しかし、今は、ハニーが治療を受けていることも知っていたのに、変化はなく元気だと言い続けていたことに怒りを感じます。

ペンギンは死んでおらず(これも、数をその場で数えているわけではありませんから、本当かどうかはわかりませんが)、館内の爬虫類なども含め今後も立入検査は継続するとのことですが、正直、ここまで気持ちがなく事なかれ主義で、意味のある立入りができるのでしょうか。来て帰るだけの人なら、事業者になめられて当然です。むしろ事業者の立場に立って、グルになってやっているとも考えられます。
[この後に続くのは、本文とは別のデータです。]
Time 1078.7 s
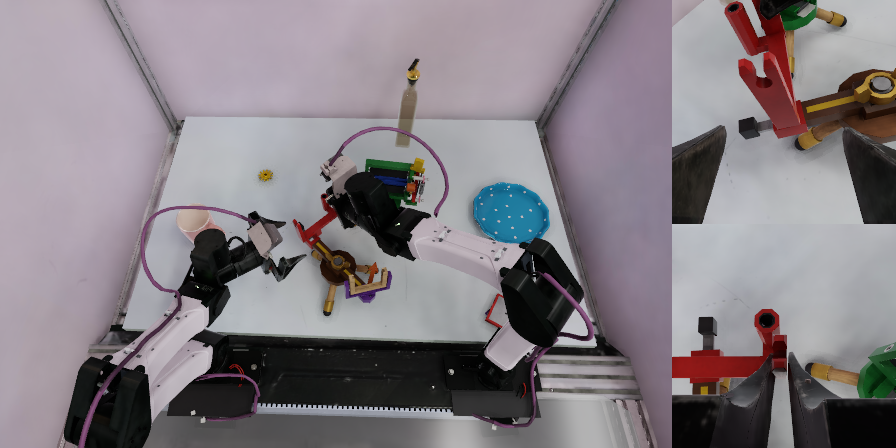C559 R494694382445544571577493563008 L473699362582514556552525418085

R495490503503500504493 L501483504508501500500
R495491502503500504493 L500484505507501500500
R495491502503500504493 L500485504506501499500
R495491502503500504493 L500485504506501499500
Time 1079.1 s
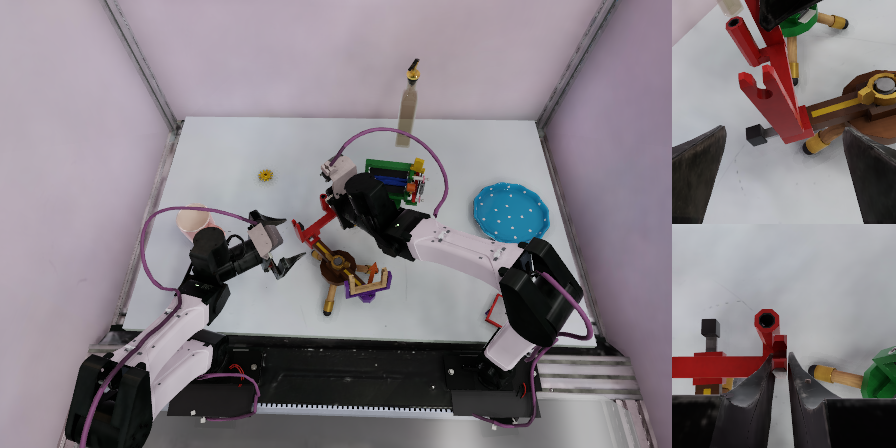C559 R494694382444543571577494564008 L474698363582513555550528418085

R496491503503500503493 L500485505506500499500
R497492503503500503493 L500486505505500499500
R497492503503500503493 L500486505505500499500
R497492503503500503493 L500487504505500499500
ちなみに、再オープン後は展示は室内だけという話ですが、ペンギンをどうするのかについても確認していないそうです。事業者の自由なので、ほかの適切な場所に譲渡せという指導を行うことはできないなどと言い始めています。不適切な多頭飼育に対して、犬や猫なら譲渡するなどして数を減らせと指導するでしょうに。

マリンパークも、(ハニーは?)7年前にも同じような皮膚炎になり、その時は治ったと言っていたとのことで、認識が甘かったのではないでしょうか。ハニーが生きていることが金食い虫で、いないほうがよかったのかもしれませんが。水位を下げていたのは、単にハニーを見せないためではなく、ハニーの病気を知られないようにするためだったのでしょう。

確かに、廃業2カ月後にハニーを見たとき、あとどれくらいで死ぬのだろうか、もうすぐ死ぬのかもしれないと思いました。ハガキキャンペーンを呼びかけ、ハニーをイラストにしてくれたツイートがバズってマスコミが反応してくれて以降、ハニーに注目が集まり、明らかに健康状態が回復した時期がありました。注目が集まったことはハニーにとってよかったはずです。(苦しみを長引かせただけだと言う人もいますが!)

しかし、マリンパークは、私たちが出した手紙に返事がないだけではなく、現地では心配する人々に「警察を呼ぶぞ!」と怒鳴り続け、幕でプールを隠し、マスコミの取材も受けない、電話も出ない、一体何がしたかったのでしょうか。営業を再開したい人のすることでしょうか。

純粋にハニーを心配する人々を裏切り続けたのではないですか。

私たちは水族館のイルカショーの問題点の一つとして、引退イルカや、ショー・触れ合いに向かない見捨てられたイルカたちの問題をあぶりだしたかったことがあります。そして、今も和歌山県で行われている追い込み猟からの水族館への野生動物の導入について、ショーを見ている人たちに「ハニーと同じなんだよ!」と問題意識を持ってほしかった。

これは今後も変わらず大きな目標です。ハニーしかかわいそうでない人たちには理解できないのだなと感じることも多々ありましたが、これまでも見えないところで多数のイルカたちが死んできたし、これからも犠牲は続きます。それはイルカショーで儲けたい人たちや、イルカショーを見て慰めを得たい人たちがいるからであって、日本が変わらなければハニーと同じ悲劇は今後も続きます。

しかし今、それとは別に思うのは、このような結果を招いた犬吠埼マリンパークの再開を許してはいけないということです。

そして自治体の立入りを査察レベルに引き上げるために、改正動物愛護法の来年の施行では、犬猫以外の動物にも実効性のある基準の改正が必要です。

毎日新聞にコメントしました

4月4日、毎日新聞朝刊・地方版にPEACEからコメントが載りました。コメント掲載部分が有料でないと読めませんが、「水族館業界全体の問題だ」とコメントした部分を載せてくださって、画期的なことだと思いました。本当にありがとうございます。

※時系列としては、29日ハニー死亡(獣医師による確認と解剖)、30日に保健所に飼育員が連絡、31日に保健所が現地確認。ただしハニーの死体は見ておらず、話を聞いただけです。

参考

犬吠埼マリンパークのこれまでの経緯については、こちらのページからたどれるようにしてあります。少し雑然としていたので、整理しました。

追記

4月15日 「※補足」としたところを追記しました。